Crispijn van de Passe I
Arnemuiden 1564-Utrecht 1637
Emblematic device: An Allegory of Faith, circa 1590
SOLD

PROVENANCE: Possibly Roscoe and Reitlinger collection (according to a pencil inscription on the verso).

Private collection, New York.

Pen and brown ink and blue wash, indented for transfer, pen and brown ink circular framing lines

Circular 88 mm. (Diameter 3 1/2 in.)

SOLD TO A PRIVATE EUROPEAN COLLECTOR

Engraved:

Gabriel Rollenhagen, Nucleus Emblematum Selectissimorum, Cologne, 1613, plate 69, in reverse.

Crispijn van de Passe the elder worked as an engraver, draughtsman, print publisher and painter. He produced many prints, often in the form of series, which he engraved from his own or other painters designs and most of which he published himself. He started his career in Antwerp where he registered as a master of the Guild in 1584-5. At this time he was in contact with Maerten de Vos, many of his designs he engraved. By 1589, after the fall of Antwerp, de Passe fled for religious reasons to Aachen, where he was also active as a publisher. In Cologne he married Madeleine de Bock and belonged to the Mennonite community, as a result of which he had to leave in 1611. Later in Utrecht he joined the church officially. By 1612 the de Passe family established their publishing house in Utrecht and a year later Crispijn became a citizen of the city. He dedicated his prints to painters, scholars and governors of the city of Utrecht as he had previously in Aachen and Cologne. His work was popular throughout Europe and covered a range of subjects from book illustrations to biblical and mythological scenes, historical events, portraits and allegories.

Our drawing, a recent re-discovery, is for plate 69 for Gabriel Rollenhagens second volume of 100 engravings of emblems Nucleus Emblematum Selectissimorum [Figure 1]. The epigrams are mainly in Latin, but sometimes in Italian or Greek. This collection of emblems consists of engravings of high inventive and decorative charm. Religious and moral truths [are] expressed in complicated imagery. Rollenhagen [is] the portical inventor whose ideas De Passe [delineates] in delicate circular engravings1. All emblems are accompanied by distiches of four-line verses in Latin. Gabriel Rollenhagen (Magdeburg 1583-1619 Magdeburg) is the son of Georg Rollenhagen, and was a lawyer in the service of the cathedral chapter of Magdeburg. De Passe is likely to have met both the father and the son while he was living in Cologne between 1595-1612.

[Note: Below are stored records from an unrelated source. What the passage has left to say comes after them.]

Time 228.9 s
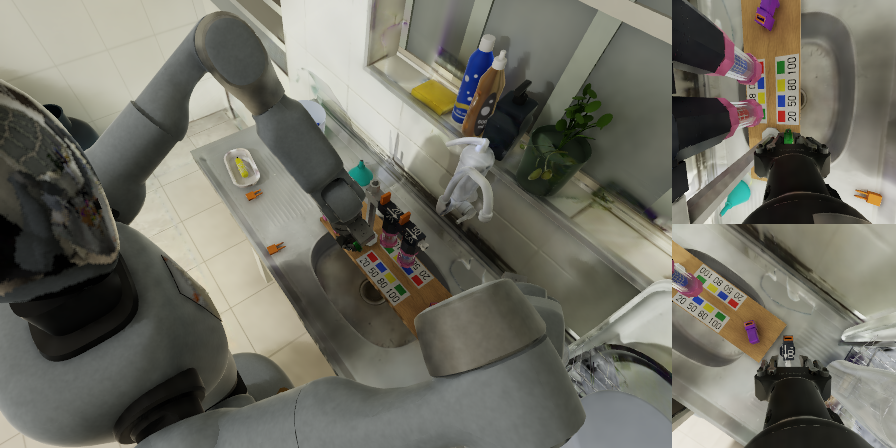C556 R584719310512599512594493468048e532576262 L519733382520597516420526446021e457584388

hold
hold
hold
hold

Many of the drawings for this series are now in the collection of the Dukes of Devonshire and were originally bought by John Talman in the Netherlands, probably on his return from Italy in the 1690s, and are now bound into a single book, in the early 20th century, for the 8th Duke. According to Michael Jaff the drawings bought by Talman was made up of material left in the van de Passe family workshop. Lord Burlington, or an agent acting on his behalf, acquired these drawings at Talmans sale in 1728, and a leaf is inscribed by Richard, 3rd Earl Burlington noting his ownership on May 5 1728. There remain only 61 drawings of the original 77 counted by John Talman, 24 are emblematic in circular form, like the present drawing. One can only speculate as to whether our drawing came from this Talman provenance2.

The whereabouts of the 15 other emblematic drawings, as noted by John Talman in the Devonshire album, are not all known. However numbers 2 and 39 are recorded are in Museum Boijmans Van Beuningen, and 3 are in the Leiden Print Room3.

1.Otto Benesch, Artistic and intellectual trends from Rubens to Daumier as shown in book illustration, 1943, p. 28.

2.Michael Jaff, The Devonshire Collection of Northern European Drawings, Volume II, Flemish Artists, Allemandi, 2002, numbers 1208-1268.

3.Museum Boijmans Van Beuningen, Inv. D I 86 and inv. D I 87, Leiden Print Room: Inv. Nos Welcker 1142, 1143 and 1141. I would like to thank Dr Elen for his assistance in identifying the former 2 drawings and their location.